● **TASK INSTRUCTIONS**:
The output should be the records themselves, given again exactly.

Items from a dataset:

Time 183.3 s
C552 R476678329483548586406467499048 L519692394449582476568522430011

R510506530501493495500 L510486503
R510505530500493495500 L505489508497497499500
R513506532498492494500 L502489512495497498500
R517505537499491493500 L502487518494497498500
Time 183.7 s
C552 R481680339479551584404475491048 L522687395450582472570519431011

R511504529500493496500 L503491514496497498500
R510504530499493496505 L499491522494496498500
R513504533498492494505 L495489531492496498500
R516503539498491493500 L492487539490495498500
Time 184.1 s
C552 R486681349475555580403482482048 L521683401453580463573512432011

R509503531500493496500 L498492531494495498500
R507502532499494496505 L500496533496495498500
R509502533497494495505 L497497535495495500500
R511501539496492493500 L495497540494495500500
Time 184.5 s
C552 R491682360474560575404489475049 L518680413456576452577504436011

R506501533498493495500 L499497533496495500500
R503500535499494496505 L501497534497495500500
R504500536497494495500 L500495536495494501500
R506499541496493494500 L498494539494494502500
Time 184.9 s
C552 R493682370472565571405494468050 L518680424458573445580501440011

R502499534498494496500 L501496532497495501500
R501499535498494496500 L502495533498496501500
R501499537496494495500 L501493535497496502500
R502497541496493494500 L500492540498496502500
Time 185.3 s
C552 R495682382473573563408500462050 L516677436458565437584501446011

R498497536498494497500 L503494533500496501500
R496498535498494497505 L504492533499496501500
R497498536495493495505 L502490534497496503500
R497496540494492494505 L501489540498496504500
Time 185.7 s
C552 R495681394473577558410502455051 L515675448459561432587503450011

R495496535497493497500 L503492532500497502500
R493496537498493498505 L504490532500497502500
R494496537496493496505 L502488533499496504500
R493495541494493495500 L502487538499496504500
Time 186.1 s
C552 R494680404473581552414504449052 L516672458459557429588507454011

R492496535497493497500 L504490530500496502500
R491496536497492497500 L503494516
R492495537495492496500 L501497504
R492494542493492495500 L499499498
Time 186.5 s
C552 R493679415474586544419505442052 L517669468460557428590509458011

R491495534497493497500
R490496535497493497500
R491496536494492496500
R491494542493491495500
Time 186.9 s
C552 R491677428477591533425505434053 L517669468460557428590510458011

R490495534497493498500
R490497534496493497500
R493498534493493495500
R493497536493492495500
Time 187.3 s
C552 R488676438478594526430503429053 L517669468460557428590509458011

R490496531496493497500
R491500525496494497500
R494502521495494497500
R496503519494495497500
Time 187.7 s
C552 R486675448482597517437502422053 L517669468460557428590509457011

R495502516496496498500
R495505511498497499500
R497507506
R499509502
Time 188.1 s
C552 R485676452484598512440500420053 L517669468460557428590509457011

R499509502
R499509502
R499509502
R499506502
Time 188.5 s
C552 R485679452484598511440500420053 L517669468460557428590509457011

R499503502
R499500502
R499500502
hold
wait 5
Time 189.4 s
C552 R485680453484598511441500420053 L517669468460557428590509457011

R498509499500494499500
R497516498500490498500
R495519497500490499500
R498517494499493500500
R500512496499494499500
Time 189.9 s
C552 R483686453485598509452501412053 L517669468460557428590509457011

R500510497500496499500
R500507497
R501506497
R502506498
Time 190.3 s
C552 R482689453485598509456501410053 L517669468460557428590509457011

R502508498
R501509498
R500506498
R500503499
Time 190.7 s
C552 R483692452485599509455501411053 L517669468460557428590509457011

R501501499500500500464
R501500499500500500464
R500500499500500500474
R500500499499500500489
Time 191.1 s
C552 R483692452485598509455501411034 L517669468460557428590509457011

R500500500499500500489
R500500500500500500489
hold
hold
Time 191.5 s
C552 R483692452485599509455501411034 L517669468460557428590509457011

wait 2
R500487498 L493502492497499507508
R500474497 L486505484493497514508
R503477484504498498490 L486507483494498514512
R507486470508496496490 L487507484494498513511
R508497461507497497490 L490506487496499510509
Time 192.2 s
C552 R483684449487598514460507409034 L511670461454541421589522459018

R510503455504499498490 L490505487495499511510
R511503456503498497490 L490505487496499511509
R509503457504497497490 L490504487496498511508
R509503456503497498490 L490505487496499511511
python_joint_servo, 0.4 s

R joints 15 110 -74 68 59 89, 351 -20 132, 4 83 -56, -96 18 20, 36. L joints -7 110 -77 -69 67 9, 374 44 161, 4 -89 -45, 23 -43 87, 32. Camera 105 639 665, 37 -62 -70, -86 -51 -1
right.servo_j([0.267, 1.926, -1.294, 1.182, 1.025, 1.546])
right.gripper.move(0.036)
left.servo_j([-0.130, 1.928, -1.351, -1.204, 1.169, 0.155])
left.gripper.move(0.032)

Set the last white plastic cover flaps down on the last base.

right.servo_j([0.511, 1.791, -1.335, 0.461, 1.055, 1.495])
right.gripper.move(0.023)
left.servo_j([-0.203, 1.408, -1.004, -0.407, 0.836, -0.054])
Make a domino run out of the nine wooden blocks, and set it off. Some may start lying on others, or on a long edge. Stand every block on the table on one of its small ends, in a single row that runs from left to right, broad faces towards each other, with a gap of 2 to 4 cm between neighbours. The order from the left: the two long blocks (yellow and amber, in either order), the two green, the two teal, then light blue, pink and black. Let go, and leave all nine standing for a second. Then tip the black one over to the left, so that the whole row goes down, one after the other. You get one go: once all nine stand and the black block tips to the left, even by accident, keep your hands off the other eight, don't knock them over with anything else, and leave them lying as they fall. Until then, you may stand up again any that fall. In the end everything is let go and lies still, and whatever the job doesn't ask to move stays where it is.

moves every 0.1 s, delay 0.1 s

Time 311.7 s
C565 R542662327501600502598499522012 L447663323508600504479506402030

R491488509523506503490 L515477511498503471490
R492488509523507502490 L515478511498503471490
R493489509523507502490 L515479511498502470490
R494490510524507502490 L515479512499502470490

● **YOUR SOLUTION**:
Time 183.3 s
C552 R476678329483548586406467499048 L519692394449582476568522430011

R510506530501493495500 L510486503
R510505530500493495500 L505489508497497499500
R513506532498492494500 L502489512495497498500
R517505537499491493500 L502487518494497498500
Time 183.7 s
C552 R481680339479551584404475491048 L522687395450582472570519431011

R511504529500493496500 L503491514496497498500
R510504530499493496505 L499491522494496498500
R513504533498492494505 L495489531492496498500
R516503539498491493500 L492487539490495498500
Time 184.1 s
C552 R486681349475555580403482482048 L521683401453580463573512432011

R509503531500493496500 L498492531494495498500
R507502532499494496505 L500496533496495498500
R509502533497494495505 L497497535495495500500
R511501539496492493500 L495497540494495500500
Time 184.5 s
C552 R491682360474560575404489475049 L518680413456576452577504436011

R506501533498493495500 L499497533496495500500
R503500535499494496505 L501497534497495500500
R504500536497494495500 L500495536495494501500
R506499541496493494500 L498494539494494502500
Time 184.9 s
C552 R493682370472565571405494468050 L518680424458573445580501440011

R502499534498494496500 L501496532497495501500
R501499535498494496500 L502495533498496501500
R501499537496494495500 L501493535497496502500
R502497541496493494500 L500492540498496502500
Time 185.3 s
C552 R495682382473573563408500462050 L516677436458565437584501446011

R498497536498494497500 L503494533500496501500
R496498535498494497505 L504492533499496501500
R497498536495493495505 L502490534497496503500
R497496540494492494505 L501489540498496504500
Time 185.7 s
C552 R495681394473577558410502455051 L515675448459561432587503450011

R495496535497493497500 L503492532500497502500
R493496537498493498505 L504490532500497502500
R494496537496493496505 L502488533499496504500
R493495541494493495500 L502487538499496504500
Time 186.1 s
C552 R494680404473581552414504449052 L516672458459557429588507454011

R492496535497493497500 L504490530500496502500
R491496536497492497500 L503494516
R492495537495492496500 L501497504
R492494542493492495500 L499499498
Time 186.5 s
C552 R493679415474586544419505442052 L517669468460557428590509458011

R491495534497493497500
R490496535497493497500
R491496536494492496500
R491494542493491495500
Time 186.9 s
C552 R491677428477591533425505434053 L517669468460557428590510458011

R490495534497493498500
R490497534496493497500
R493498534493493495500
R493497536493492495500
Time 187.3 s
C552 R488676438478594526430503429053 L517669468460557428590509458011

R490496531496493497500
R491500525496494497500
R494502521495494497500
R496503519494495497500
Time 187.7 s
C552 R486675448482597517437502422053 L517669468460557428590509457011

R495502516496496498500
R495505511498497499500
R497507506
R499509502
Time 188.1 s
C552 R485676452484598512440500420053 L517669468460557428590509457011

R499509502
R499509502
R499509502
R499506502
Time 188.5 s
C552 R485679452484598511440500420053 L517669468460557428590509457011

R499503502
R499500502
R499500502
hold
wait 5
Time 189.4 s
C552 R485680453484598511441500420053 L517669468460557428590509457011

R498509499500494499500
R497516498500490498500
R495519497500490499500
R498517494499493500500
R500512496499494499500
Time 189.9 s
C552 R483686453485598509452501412053 L517669468460557428590509457011

R500510497500496499500
R500507497
R501506497
R502506498
Time 190.3 s
C552 R482689453485598509456501410053 L517669468460557428590509457011

R502508498
R501509498
R500506498
R500503499
Time 190.7 s
C552 R483692452485599509455501411053 L517669468460557428590509457011

R501501499500500500464
R501500499500500500464
R500500499500500500474
R500500499499500500489
Time 191.1 s
C552 R483692452485598509455501411034 L517669468460557428590509457011

R500500500499500500489
R500500500500500500489
hold
hold
Time 191.5 s
C552 R483692452485599509455501411034 L517669468460557428590509457011

wait 2
R500487498 L493502492497499507508
R500474497 L486505484493497514508
R503477484504498498490 L486507483494498514512
R507486470508496496490 L487507484494498513511
R508497461507497497490 L490506487496499510509
Time 192.2 s
C552 R483684449487598514460507409034 L511670461454541421589522459018

R510503455504499498490 L490505487495499511510
R511503456503498497490 L490505487496499511509
R509503457504497497490 L490504487496498511508
R509503456503497498490 L490505487496499511511
python_joint_servo, 0.4 s

R joints 15 110 -74 68 59 89, 351 -20 132, 4 83 -56, -96 18 20, 36. L joints -7 110 -77 -69 67 9, 374 44 161, 4 -89 -45, 23 -43 87, 32. Camera 105 639 665, 37 -62 -70, -86 -51 -1
right.servo_j([0.267, 1.926, -1.294, 1.182, 1.025, 1.546])
right.gripper.move(0.036)
left.servo_j([-0.130, 1.928, -1.351, -1.204, 1.169, 0.155])
left.gripper.move(0.032)

Set the last white plastic cover flaps down on the last base.

right.servo_j([0.511, 1.791, -1.335, 0.461, 1.055, 1.495])
right.gripper.move(0.023)
left.servo_j([-0.203, 1.408, -1.004, -0.407, 0.836, -0.054])
Make a domino run out of the nine wooden blocks, and set it off. Some may start lying on others, or on a long edge. Stand every block on the table on one of its small ends, in a single row that runs from left to right, broad faces towards each other, with a gap of 2 to 4 cm between neighbours. The order from the left: the two long blocks (yellow and amber, in either order), the two green, the two teal, then light blue, pink and black. Let go, and leave all nine standing for a second. Then tip the black one over to the left, so that the whole row goes down, one after the other. You get one go: once all nine stand and the black block tips to the left, even by accident, keep your hands off the other eight, don't knock them over with anything else, and leave them lying as they fall. Until then, you may stand up again any that fall. In the end everything is let go and lies still, and whatever the job doesn't ask to move stays where it is.

moves every 0.1 s, delay 0.1 s

Time 311.7 s
C565 R542662327501600502598499522012 L447663323508600504479506402030

R491488509523506503490 L515477511498503471490
R492488509523507502490 L515478511498503471490
R493489509523507502490 L515479511498502470490
R494490510524507502490 L515479512499502470490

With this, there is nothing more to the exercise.